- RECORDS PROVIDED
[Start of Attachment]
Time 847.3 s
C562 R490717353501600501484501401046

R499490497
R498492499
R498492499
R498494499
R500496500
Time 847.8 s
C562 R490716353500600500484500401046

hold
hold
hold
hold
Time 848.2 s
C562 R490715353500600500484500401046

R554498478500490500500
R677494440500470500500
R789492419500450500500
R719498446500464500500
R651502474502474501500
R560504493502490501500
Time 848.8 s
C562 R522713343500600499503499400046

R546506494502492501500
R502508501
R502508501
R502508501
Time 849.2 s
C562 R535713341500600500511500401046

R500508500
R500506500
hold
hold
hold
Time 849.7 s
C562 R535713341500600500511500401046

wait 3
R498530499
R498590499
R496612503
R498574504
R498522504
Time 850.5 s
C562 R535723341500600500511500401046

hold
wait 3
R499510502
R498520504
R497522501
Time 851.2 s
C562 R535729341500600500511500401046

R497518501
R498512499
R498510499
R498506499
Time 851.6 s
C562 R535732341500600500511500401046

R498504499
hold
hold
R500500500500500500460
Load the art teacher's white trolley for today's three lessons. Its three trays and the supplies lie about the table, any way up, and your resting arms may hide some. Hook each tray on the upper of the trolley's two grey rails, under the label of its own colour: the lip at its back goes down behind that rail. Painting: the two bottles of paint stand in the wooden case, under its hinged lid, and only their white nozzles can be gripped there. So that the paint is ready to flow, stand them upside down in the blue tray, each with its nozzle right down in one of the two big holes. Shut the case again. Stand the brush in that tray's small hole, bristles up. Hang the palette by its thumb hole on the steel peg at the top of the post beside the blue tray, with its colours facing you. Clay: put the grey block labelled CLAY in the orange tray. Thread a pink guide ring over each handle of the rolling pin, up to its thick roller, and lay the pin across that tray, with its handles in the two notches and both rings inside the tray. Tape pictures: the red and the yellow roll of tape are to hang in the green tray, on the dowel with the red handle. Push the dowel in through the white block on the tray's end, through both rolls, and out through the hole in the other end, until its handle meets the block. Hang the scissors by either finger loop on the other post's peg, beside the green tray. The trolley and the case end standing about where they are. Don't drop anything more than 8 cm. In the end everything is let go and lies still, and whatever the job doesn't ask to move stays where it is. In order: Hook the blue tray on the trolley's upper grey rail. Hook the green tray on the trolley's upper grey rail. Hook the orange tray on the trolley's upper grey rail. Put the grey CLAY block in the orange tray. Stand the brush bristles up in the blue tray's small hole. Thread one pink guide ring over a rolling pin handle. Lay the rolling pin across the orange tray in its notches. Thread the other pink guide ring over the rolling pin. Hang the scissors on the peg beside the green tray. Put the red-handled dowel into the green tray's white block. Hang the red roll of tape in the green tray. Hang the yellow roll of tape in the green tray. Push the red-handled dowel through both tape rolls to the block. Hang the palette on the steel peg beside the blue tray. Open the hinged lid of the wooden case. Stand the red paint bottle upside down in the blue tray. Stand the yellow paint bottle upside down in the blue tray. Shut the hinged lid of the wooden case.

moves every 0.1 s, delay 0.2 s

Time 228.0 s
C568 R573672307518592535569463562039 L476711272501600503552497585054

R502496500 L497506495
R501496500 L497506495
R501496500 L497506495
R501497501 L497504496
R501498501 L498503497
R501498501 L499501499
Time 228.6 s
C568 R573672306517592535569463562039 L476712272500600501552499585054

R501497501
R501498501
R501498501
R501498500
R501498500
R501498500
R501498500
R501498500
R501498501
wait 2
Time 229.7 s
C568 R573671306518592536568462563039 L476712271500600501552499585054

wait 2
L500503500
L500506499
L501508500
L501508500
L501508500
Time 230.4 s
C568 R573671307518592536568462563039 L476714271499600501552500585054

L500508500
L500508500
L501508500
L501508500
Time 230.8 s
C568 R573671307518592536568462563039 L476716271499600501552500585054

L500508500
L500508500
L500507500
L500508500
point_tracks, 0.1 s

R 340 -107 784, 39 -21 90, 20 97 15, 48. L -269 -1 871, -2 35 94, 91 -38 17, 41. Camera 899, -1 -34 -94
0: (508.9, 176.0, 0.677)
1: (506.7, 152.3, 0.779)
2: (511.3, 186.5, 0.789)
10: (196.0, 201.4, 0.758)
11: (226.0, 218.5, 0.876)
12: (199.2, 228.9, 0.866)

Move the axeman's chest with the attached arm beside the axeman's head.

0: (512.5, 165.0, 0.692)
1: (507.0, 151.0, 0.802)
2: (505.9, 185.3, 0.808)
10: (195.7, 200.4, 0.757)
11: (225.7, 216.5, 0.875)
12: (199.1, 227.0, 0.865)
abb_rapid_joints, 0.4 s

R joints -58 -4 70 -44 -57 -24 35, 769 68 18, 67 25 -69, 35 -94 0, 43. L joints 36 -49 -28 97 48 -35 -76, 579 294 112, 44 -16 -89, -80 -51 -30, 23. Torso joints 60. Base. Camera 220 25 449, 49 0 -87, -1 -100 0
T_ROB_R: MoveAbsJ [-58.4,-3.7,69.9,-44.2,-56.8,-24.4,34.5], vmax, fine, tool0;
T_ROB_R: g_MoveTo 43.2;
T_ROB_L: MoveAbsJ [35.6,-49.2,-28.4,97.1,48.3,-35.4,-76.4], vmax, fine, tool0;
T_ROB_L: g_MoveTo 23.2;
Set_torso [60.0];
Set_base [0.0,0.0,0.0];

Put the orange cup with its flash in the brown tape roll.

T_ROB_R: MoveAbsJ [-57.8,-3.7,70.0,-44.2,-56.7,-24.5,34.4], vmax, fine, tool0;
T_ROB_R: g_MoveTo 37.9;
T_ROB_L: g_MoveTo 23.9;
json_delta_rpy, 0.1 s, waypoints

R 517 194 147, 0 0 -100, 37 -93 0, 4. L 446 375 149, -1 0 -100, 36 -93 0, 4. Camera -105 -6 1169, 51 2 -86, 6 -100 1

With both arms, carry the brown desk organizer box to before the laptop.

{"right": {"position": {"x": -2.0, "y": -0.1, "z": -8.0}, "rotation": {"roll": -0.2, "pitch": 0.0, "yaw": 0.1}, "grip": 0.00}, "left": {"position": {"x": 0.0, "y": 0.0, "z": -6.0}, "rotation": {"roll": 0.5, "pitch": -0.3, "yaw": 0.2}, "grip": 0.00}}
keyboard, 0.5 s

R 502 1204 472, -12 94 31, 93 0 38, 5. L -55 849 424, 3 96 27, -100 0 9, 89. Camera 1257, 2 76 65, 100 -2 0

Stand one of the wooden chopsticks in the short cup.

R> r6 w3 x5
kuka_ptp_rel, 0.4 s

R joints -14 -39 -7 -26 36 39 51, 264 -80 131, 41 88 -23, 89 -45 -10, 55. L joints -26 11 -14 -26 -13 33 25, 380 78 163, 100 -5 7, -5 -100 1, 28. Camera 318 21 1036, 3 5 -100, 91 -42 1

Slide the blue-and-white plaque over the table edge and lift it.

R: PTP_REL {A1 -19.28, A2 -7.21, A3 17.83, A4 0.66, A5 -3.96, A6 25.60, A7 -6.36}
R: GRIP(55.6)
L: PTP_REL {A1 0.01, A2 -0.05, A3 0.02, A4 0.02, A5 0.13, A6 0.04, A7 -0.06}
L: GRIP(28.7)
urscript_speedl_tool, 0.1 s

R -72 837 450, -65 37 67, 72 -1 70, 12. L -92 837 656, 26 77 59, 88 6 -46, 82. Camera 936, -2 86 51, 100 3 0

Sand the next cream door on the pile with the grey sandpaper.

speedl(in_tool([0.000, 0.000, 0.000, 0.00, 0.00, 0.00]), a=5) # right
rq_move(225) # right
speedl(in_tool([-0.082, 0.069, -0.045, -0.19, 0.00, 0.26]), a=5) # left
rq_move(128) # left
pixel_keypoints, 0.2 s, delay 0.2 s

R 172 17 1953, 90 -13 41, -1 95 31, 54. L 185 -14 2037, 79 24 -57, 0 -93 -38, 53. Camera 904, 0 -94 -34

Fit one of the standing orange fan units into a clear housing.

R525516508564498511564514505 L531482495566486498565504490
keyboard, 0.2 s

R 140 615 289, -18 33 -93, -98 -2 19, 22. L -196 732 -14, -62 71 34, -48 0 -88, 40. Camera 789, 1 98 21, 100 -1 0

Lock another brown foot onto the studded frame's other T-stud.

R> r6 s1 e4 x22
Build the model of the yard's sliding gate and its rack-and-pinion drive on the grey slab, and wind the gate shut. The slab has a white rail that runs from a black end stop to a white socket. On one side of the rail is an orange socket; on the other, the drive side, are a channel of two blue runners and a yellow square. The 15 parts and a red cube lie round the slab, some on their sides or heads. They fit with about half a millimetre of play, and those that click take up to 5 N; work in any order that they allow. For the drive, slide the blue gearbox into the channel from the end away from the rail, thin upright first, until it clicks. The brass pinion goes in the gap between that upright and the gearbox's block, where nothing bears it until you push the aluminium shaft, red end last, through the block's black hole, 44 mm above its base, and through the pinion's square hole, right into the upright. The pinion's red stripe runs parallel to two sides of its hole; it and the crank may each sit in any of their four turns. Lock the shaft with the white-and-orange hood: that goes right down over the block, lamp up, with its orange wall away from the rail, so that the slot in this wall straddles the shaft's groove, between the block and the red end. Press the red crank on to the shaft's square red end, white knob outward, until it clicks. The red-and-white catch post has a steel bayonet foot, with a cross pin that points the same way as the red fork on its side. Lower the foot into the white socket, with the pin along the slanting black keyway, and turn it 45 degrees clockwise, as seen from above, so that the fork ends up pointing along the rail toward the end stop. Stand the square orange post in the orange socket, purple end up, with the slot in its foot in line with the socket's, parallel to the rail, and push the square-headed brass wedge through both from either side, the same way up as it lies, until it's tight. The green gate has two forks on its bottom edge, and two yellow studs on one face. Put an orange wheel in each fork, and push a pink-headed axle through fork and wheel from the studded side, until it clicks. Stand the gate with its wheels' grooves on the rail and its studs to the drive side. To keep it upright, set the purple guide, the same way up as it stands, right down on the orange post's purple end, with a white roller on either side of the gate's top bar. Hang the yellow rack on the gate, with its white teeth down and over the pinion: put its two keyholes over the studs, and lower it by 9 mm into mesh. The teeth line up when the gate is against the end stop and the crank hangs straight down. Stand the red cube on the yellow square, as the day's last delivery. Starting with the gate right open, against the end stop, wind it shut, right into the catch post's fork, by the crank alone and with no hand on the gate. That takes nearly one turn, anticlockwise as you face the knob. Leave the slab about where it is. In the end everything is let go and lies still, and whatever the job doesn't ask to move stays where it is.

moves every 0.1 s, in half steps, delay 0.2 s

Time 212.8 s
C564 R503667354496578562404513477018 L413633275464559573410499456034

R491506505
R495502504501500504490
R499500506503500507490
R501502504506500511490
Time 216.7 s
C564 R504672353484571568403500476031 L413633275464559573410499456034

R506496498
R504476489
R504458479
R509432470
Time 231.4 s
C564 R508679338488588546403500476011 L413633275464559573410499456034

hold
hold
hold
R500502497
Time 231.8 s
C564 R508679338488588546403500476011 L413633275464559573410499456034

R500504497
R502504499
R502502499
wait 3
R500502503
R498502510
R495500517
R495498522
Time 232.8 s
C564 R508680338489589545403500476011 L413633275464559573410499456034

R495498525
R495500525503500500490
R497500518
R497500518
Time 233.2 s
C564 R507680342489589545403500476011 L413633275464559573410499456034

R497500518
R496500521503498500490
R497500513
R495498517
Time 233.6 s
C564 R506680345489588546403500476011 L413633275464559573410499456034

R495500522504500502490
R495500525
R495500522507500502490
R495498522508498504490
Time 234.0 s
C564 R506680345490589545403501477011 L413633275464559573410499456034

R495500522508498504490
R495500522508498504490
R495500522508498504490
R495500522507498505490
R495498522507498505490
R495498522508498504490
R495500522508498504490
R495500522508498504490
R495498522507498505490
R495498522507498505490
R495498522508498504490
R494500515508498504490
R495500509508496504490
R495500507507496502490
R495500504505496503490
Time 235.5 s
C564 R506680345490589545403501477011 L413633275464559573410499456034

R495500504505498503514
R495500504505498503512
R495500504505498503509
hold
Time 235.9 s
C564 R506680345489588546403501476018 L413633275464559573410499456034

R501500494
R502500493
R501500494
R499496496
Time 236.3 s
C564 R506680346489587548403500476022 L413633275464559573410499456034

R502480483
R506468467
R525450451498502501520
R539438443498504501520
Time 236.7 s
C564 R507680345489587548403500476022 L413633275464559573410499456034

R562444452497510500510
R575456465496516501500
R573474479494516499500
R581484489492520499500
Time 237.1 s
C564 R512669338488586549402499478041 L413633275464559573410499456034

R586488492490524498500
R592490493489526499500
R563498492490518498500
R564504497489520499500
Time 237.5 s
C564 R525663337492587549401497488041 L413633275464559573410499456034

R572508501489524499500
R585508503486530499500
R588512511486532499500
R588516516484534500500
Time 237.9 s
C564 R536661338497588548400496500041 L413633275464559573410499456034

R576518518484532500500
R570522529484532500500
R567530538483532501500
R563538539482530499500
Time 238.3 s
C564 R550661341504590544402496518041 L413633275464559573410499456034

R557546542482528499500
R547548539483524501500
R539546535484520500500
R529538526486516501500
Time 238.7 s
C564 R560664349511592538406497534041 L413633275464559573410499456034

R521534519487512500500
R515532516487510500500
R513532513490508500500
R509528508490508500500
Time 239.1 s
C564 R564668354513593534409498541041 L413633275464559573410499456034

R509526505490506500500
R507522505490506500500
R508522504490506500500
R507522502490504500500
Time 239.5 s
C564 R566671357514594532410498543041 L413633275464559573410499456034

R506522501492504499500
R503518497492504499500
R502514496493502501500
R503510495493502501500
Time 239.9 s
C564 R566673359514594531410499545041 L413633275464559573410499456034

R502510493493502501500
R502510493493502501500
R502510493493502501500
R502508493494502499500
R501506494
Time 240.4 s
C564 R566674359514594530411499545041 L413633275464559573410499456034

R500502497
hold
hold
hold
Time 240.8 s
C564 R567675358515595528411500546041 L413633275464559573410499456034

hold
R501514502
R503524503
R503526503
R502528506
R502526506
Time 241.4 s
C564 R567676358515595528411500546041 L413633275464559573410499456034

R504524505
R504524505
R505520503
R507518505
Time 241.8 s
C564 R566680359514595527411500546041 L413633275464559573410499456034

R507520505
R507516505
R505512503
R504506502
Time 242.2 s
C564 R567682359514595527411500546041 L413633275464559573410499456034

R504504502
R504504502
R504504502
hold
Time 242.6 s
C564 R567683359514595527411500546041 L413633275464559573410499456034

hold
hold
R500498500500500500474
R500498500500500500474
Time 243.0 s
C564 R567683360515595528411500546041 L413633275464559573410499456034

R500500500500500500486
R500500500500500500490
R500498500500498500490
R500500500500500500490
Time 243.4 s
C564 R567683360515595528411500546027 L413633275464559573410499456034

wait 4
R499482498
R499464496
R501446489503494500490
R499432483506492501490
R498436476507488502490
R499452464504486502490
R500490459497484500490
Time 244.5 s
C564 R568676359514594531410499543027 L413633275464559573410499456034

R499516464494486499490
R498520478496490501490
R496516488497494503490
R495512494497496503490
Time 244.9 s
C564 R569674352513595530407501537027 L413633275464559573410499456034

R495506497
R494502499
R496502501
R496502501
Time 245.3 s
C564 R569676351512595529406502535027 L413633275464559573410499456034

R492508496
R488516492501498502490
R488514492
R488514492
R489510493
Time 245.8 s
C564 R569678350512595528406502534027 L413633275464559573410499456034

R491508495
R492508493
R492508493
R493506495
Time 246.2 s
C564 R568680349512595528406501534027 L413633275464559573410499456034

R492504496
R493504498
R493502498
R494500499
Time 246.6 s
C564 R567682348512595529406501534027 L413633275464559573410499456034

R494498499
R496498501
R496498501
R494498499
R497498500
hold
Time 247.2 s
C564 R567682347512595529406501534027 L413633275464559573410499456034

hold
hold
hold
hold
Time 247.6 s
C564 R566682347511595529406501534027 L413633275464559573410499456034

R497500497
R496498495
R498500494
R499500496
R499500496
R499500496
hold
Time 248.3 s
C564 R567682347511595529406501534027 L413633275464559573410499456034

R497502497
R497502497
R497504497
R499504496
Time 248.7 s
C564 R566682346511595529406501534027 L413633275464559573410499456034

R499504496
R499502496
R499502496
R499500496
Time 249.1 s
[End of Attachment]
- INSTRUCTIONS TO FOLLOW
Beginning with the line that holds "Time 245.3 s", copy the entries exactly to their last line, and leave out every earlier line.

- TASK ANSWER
Time 245.3 s
C564 R569676351512595529406502535027 L413633275464559573410499456034

R492508496
R488516492501498502490
R488514492
R488514492
R489510493
Time 245.8 s
C564 R569678350512595528406502534027 L413633275464559573410499456034

R491508495
R492508493
R492508493
R493506495
Time 246.2 s
C564 R568680349512595528406501534027 L413633275464559573410499456034

R492504496
R493504498
R493502498
R494500499
Time 246.6 s
C564 R567682348512595529406501534027 L413633275464559573410499456034

R494498499
R496498501
R496498501
R494498499
R497498500
hold
Time 247.2 s
C564 R567682347512595529406501534027 L413633275464559573410499456034

hold
hold
hold
hold
Time 247.6 s
C564 R566682347511595529406501534027 L413633275464559573410499456034

R497500497
R496498495
R498500494
R499500496
R499500496
R499500496
hold
Time 248.3 s
C564 R567682347511595529406501534027 L413633275464559573410499456034

R497502497
R497502497
R497504497
R499504496
Time 248.7 s
C564 R566682346511595529406501534027 L413633275464559573410499456034

R499504496
R499502496
R499502496
R499500496
Time 249.1 s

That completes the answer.